El siglo que nos obligó a crecer

Agua Azul

El día de San Juan era motivo para elaborar el famoso y hoy ya casi olvidado atole de ciruela, masa y pétalos de flores de San Juan. Sólo se hacía aquí y se ofrecía a los visitantes del hermoso lago del parque Agua Azul. Bajo el gobierno de José Guadalupe Zuno, a mediados de los años veinte, este parque vio materializar muchos de los deseos de los tapatíos, como el primer zoológico de la ciudad, que dentro de sus instalaciones contó con leones, camellos, osos pardos y polares, hipopótamos, aves exóticas y otras especies más.

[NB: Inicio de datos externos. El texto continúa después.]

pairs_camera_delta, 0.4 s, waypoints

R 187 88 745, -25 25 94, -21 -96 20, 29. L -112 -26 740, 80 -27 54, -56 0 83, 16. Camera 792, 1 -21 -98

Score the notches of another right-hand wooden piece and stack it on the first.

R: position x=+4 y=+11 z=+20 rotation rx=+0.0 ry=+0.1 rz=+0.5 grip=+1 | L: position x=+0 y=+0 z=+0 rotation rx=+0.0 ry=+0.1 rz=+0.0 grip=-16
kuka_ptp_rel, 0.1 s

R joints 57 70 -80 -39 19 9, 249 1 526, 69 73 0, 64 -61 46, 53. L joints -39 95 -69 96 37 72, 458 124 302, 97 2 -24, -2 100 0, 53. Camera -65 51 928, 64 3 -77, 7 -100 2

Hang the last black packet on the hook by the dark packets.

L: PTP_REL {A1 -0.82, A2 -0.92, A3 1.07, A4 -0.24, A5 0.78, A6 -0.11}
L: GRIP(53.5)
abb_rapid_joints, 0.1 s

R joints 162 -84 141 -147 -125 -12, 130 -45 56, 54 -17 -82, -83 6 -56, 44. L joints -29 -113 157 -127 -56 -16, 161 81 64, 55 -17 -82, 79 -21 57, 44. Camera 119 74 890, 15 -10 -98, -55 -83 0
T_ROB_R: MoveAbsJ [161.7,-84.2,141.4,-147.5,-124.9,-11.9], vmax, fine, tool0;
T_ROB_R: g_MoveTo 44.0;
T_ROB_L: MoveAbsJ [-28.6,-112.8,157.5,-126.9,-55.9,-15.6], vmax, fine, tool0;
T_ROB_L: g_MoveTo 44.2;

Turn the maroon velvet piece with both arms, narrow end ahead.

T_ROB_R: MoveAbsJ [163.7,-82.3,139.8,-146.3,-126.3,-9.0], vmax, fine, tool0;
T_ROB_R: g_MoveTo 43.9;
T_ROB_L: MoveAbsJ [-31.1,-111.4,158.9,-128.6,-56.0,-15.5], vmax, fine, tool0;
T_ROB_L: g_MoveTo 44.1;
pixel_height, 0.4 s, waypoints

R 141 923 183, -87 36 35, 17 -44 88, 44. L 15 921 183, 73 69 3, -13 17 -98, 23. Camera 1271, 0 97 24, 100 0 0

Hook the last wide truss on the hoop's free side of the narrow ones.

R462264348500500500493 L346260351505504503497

O poco después, la construcción del Ovalado, que era una alberca grande para uso exclusivo de los caballeros; o la famosa fuente de azulejos que llamaban La Copa de Don Sabás, armonizando con el hermoso pórtico de la entrada –unos arcos hechos de ladrillo y adornados con cantera labrada a mano, que estaban en la parte que hoy ocupa la Biblioteca Púbica. Y donde actualmente está el edificio del PRI –pero ocupando mayor superficie–, se encontraba la Casa del Campesino, que al final de los treinta alojó a los refugiados españoles de la Guerra Civil.